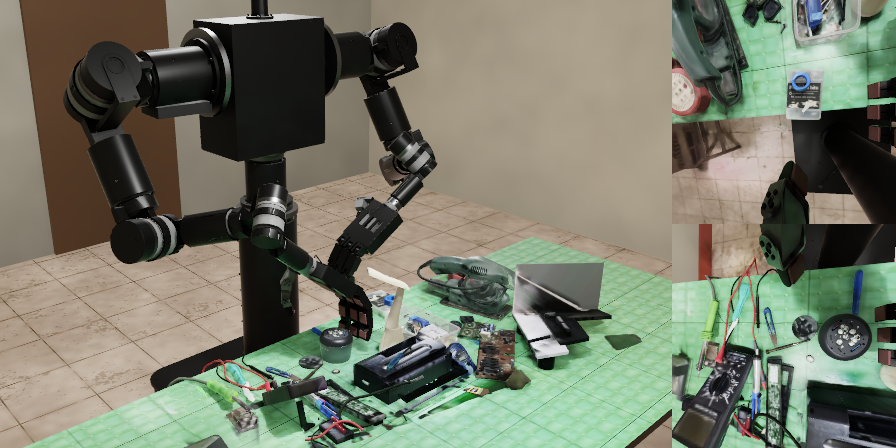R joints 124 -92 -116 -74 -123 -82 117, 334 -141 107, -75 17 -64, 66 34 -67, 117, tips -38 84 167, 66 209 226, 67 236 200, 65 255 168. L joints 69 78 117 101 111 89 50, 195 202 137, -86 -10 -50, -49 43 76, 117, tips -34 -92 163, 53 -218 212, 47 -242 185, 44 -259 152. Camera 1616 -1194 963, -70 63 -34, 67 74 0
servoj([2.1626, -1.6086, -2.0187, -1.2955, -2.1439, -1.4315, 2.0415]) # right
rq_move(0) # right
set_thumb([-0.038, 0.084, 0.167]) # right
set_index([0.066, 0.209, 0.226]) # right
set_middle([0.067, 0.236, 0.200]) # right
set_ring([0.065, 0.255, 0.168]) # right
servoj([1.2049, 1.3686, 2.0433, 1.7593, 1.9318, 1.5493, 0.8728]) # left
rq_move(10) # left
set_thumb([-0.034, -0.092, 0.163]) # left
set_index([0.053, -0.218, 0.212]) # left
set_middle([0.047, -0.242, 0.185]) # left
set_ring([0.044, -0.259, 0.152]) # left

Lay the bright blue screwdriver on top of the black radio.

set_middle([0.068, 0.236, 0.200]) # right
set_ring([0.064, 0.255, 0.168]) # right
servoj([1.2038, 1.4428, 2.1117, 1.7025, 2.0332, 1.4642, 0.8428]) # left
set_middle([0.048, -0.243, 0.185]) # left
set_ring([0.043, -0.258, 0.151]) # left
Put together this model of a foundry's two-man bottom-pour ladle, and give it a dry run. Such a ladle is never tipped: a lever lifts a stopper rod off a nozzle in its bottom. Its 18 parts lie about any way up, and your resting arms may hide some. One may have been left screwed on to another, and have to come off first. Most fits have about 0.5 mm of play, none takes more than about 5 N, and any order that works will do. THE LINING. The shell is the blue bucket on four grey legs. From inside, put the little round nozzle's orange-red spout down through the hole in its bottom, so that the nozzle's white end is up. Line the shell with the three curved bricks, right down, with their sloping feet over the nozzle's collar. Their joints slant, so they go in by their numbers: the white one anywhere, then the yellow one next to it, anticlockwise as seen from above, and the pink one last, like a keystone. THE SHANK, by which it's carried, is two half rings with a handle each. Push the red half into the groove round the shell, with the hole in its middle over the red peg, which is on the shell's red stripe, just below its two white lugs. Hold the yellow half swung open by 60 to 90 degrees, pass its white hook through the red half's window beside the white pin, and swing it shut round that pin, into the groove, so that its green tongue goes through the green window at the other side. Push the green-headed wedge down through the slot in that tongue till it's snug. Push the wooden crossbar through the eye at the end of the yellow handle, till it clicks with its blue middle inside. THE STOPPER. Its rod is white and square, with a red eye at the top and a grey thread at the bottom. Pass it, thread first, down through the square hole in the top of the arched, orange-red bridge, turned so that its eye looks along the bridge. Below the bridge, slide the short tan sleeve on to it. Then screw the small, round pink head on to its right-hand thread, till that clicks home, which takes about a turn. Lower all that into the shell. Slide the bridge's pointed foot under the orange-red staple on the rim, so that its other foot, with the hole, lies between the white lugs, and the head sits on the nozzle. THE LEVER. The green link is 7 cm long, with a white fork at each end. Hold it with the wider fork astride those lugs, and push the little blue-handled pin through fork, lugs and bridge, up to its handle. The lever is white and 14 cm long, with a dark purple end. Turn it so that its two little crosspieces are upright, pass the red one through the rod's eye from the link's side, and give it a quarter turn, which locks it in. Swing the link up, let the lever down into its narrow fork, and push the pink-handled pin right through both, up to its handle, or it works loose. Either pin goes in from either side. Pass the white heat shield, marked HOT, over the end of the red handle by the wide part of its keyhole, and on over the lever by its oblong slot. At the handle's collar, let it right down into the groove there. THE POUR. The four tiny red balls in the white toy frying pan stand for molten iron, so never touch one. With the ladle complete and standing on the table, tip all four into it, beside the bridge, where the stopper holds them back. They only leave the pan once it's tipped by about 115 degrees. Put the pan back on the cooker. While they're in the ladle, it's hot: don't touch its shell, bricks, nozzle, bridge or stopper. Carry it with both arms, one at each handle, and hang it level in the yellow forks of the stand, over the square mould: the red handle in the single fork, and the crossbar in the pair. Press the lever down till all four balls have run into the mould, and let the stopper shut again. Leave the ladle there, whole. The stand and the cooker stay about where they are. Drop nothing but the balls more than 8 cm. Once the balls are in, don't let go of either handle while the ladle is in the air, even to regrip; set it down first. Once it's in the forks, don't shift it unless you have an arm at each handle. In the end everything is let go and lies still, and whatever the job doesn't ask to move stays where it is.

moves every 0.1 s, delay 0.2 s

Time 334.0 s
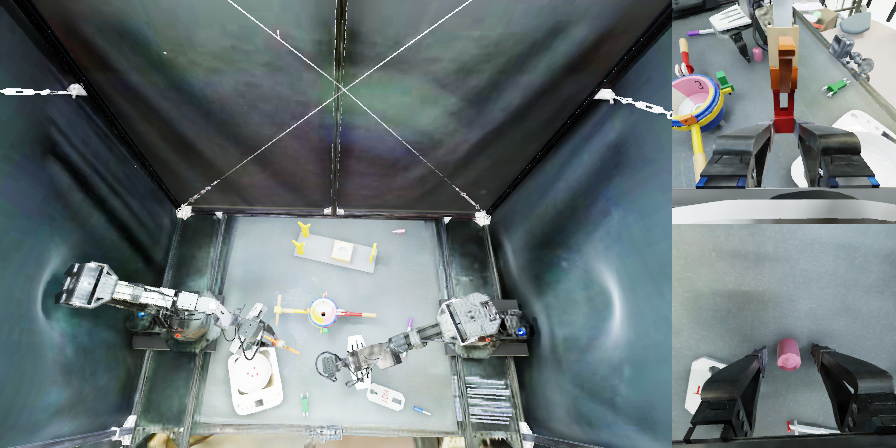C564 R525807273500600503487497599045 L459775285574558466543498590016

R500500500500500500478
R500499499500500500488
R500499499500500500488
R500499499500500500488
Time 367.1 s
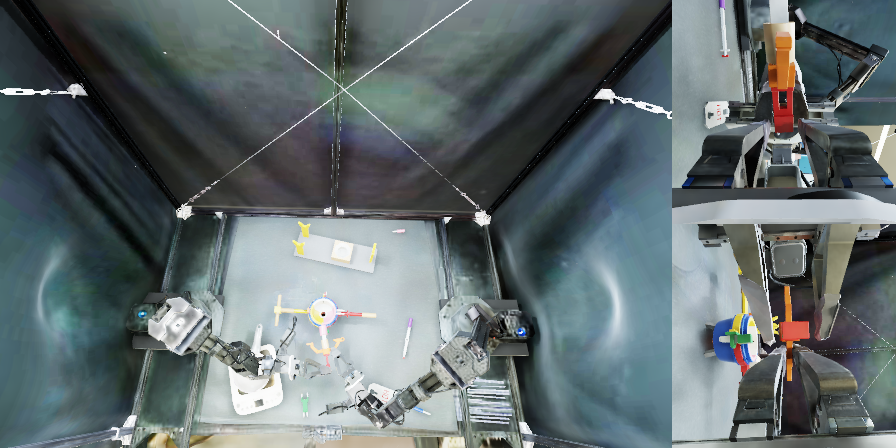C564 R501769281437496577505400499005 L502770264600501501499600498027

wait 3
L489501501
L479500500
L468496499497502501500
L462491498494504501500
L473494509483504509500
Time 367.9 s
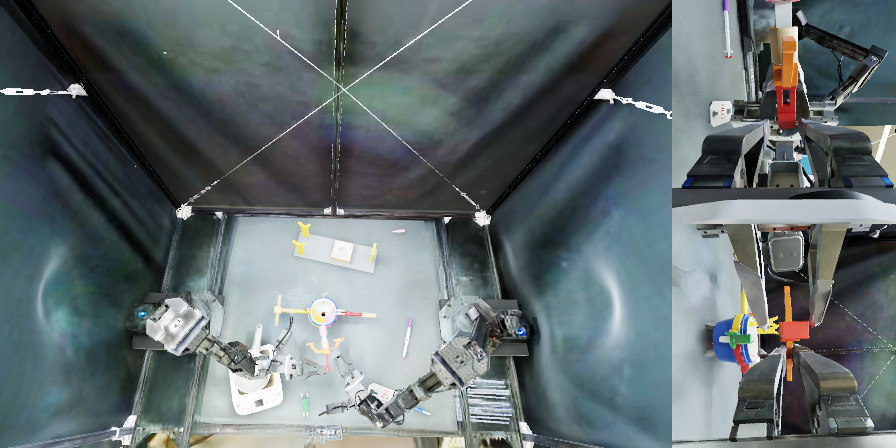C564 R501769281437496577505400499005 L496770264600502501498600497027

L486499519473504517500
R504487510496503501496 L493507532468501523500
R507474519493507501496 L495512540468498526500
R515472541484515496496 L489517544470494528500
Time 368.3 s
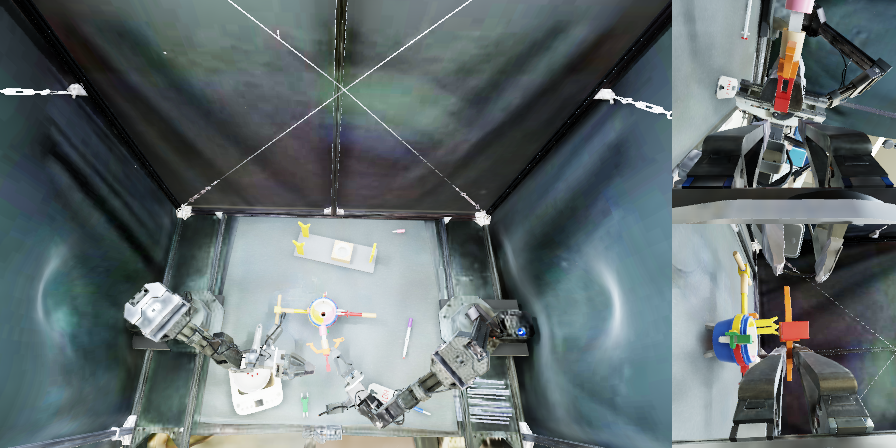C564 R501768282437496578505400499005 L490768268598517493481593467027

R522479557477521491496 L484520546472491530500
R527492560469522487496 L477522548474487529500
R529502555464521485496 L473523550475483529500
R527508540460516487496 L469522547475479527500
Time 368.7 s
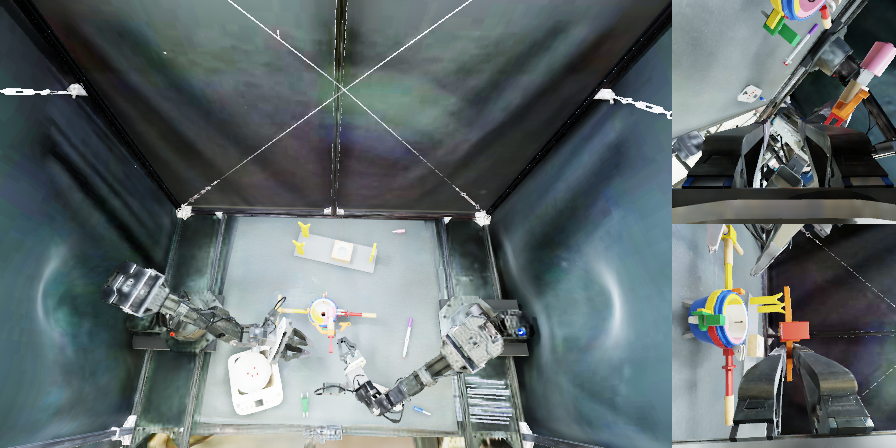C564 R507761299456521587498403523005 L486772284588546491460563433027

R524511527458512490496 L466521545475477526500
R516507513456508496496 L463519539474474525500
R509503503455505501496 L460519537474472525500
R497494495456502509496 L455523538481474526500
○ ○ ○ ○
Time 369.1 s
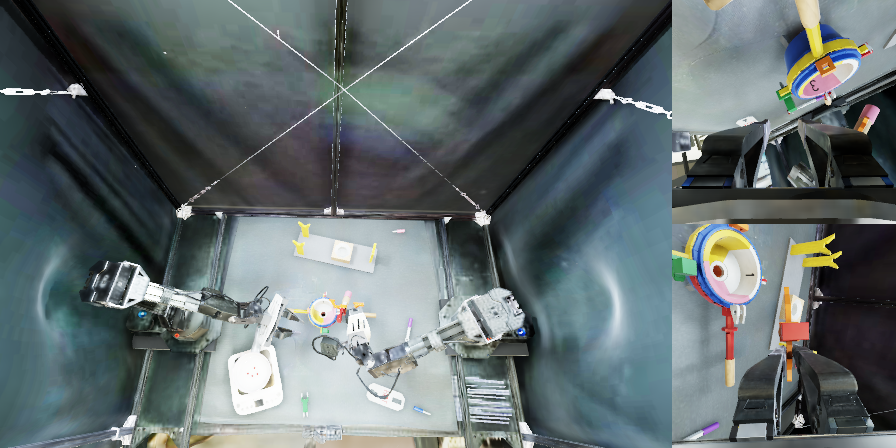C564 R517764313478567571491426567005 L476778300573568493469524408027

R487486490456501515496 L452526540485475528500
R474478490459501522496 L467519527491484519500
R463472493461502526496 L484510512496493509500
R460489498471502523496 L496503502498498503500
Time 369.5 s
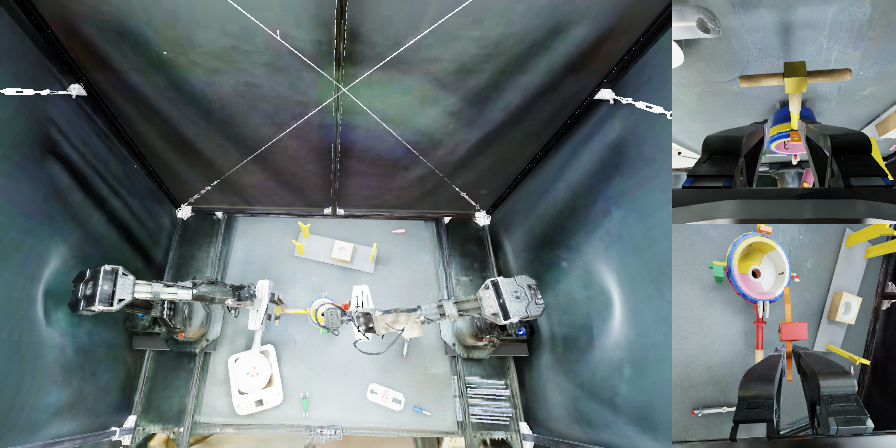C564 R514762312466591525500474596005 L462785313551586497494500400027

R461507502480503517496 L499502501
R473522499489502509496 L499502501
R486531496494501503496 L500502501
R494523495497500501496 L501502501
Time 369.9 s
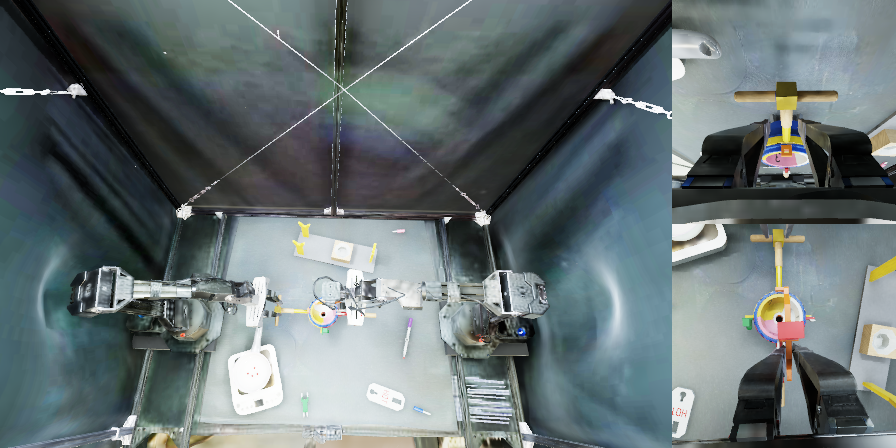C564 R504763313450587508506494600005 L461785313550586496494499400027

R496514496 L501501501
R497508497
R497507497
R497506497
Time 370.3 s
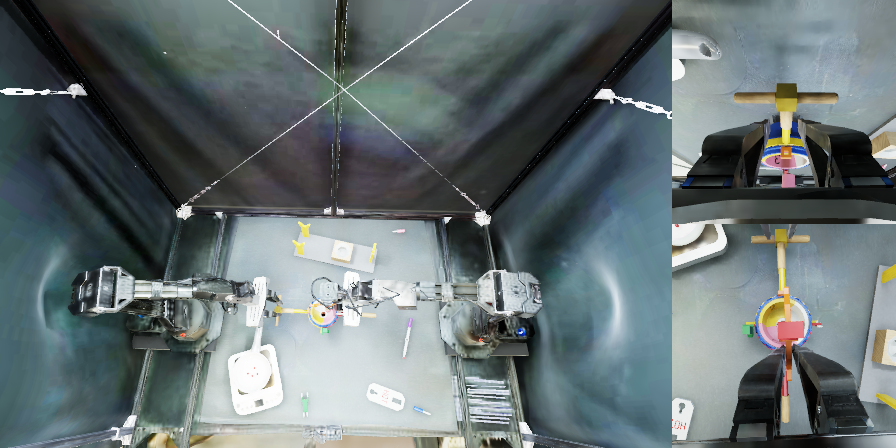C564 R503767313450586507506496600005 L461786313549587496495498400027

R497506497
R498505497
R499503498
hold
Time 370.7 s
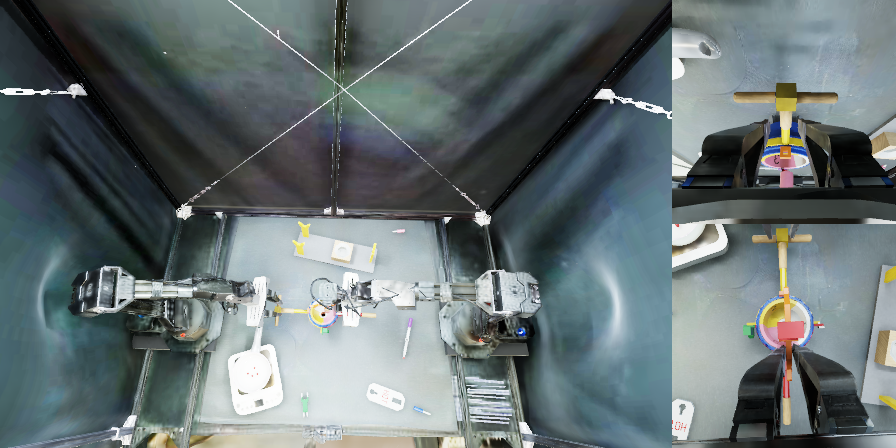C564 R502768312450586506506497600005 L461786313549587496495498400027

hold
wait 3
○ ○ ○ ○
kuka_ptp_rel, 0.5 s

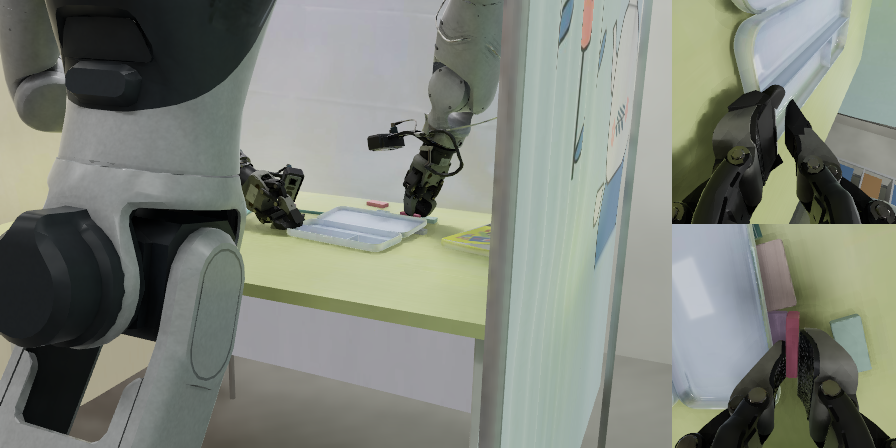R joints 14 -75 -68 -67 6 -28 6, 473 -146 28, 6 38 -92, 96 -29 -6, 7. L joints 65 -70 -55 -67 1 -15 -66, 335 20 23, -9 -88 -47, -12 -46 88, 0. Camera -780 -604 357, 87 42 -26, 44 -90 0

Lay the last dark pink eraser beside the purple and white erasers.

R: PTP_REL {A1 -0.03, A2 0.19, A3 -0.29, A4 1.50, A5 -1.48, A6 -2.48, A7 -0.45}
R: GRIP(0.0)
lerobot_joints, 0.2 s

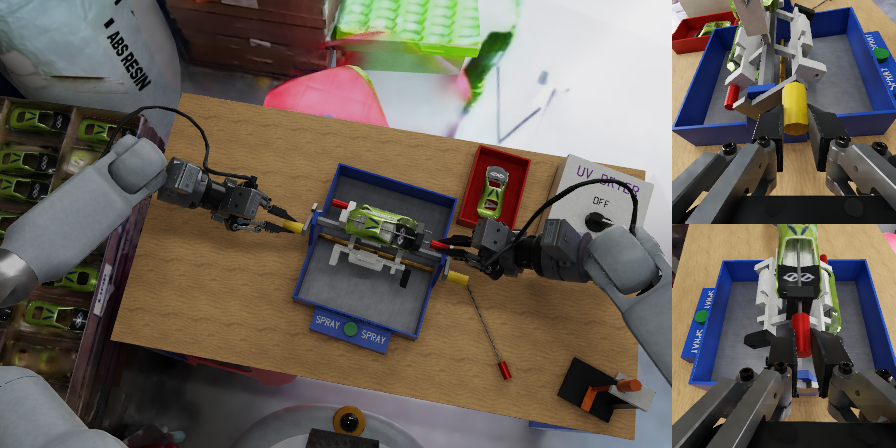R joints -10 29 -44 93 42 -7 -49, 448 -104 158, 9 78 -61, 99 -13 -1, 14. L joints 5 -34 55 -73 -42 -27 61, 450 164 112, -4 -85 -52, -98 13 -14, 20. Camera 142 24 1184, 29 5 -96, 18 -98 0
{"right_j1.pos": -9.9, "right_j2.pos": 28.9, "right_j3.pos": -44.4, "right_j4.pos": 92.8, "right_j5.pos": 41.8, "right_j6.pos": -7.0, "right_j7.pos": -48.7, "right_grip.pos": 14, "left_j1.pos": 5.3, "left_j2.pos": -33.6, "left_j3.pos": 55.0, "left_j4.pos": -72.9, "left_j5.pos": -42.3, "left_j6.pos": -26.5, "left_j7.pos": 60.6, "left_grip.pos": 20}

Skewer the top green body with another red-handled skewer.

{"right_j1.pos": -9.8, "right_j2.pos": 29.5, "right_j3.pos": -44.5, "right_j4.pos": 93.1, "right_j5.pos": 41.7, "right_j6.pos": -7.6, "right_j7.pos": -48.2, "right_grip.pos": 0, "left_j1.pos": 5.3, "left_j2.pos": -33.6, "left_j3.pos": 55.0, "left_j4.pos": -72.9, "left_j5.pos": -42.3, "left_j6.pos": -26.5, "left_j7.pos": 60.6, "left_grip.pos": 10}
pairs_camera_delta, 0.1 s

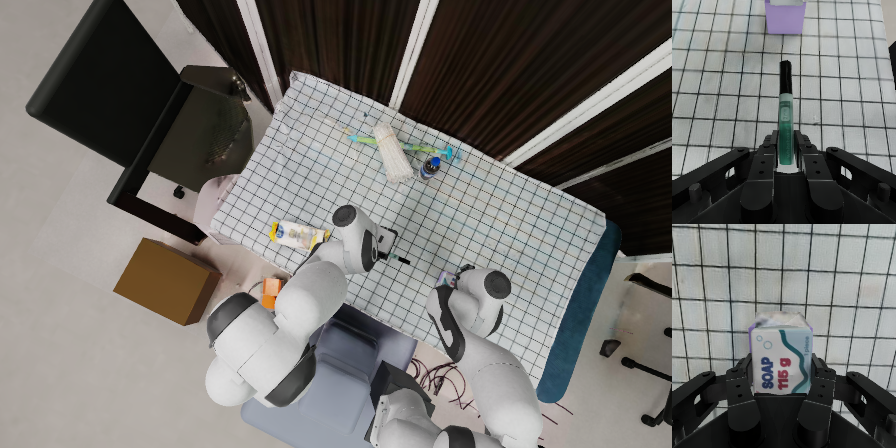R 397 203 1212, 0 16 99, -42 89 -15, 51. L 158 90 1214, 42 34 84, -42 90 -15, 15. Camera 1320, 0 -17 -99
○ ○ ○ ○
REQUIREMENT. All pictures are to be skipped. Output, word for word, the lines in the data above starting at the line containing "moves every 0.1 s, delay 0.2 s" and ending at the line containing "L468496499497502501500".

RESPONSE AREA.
moves every 0.1 s, delay 0.2 s

Time 334.0 s
C564 R525807273500600503487497599045 L459775285574558466543498590016

R500500500500500500478
R500499499500500500488
R500499499500500500488
R500499499500500500488
Time 367.1 s
C564 R501769281437496577505400499005 L502770264600501501499600498027

wait 3
L489501501
L479500500
L468496499497502501500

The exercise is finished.